THE POLISH CHURCH WAS ON WEST ADAMSand was nothing like the cathedral in Częstochowa. The church had cheap beams criss-crossing the ceiling, a cramped, hot interior. Only their copy of the Black Madonna stood out. Her black face, gold bejeweled crown, ornate robe, the scar on her face, her wound. I liked to look at it. I liked to think about seeing the real thing in Poland and the pebbles eating into my knees as I crawled around the altar in prayer like everyone else who had made the pilgrimage to this holy place, passing the face of the Black Madonna, chanting and praying for forgiveness. This church had a fading, framed poster of Pope John Paul II beside The Black Madonna and old women bent over their rosaries, praying in Polish, moaning the words of Our Father. It reminded me of the women in the graveyards in Poland, the grave cleaners, the tombstone washers. They had lace chustki on their heads, some black, some white. They clutched each bead on their rosary and went through the words.

I odpuść nam nasze winy,

jako i my odpuszczamy naszym winowajcom.

I nie wódż nas w pokuszenie,

ale nas zbaw ode złego

Forgive us our trespasses as we forgive those who trespass against us and lead us not into temptation, but deliver us from evil.

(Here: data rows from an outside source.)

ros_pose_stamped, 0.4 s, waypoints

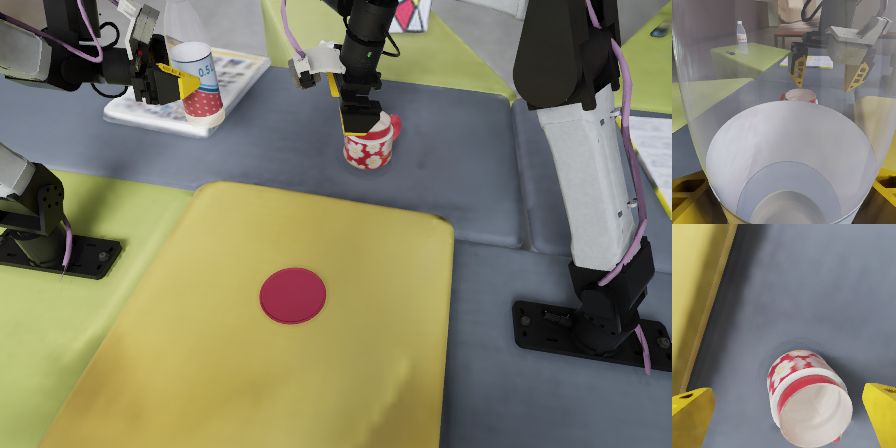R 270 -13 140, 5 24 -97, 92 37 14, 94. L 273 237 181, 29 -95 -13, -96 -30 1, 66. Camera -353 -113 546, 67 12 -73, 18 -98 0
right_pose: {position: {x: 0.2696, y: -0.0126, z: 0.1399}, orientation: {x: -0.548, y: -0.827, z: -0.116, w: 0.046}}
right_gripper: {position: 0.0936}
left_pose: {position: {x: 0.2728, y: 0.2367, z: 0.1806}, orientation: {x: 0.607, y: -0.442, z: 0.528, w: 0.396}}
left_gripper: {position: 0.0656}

I remember the words in Polish from church as a child; they were numbing. I liked to hear them and not add in my English version. I liked to stumble along in Polish. Winy sounded like veen-eh, like vino , like wine, but were trespasses. Sins. I prayed for my grandfather’s soul. I prayed that he wasn’t seeing what I was doing but I wondered if he could. I wanted to stop thinking about it so I started praying harder.

~ ~ ~

WHEN I LEFT THE CHURCH I HAD A MISSED CALLon my phone. It was Mary. The gutters. They needed to be cleaned and she didn’t know what to do about it. I didn’t know either. I wasn’t sure if I knew how to get back to her house. I only knew it passed the Downtowner motel and so I took a different route. Down Franklin with palm trees buckling over and high-rise apartments built in the ’70s where I heard women who had sex for money lived. They had the nicest views and wall-to-wall Berber carpeting. I liked knowing where the sex workers lived in Los Angeles. I felt like it gave me cache, let me know secrets other people didn’t know. I don’t even know how I knew this fact, but I knew it was a fact. There were prostitutes living on North Fuller and Hillside, there were prostitutes living on North Gramercy and Garfield Place. I saw them walking into their houses late at night as I drove, holding a man’s hand behind them, buzzing people up from their windows. I knew about them but they didn’t know about me.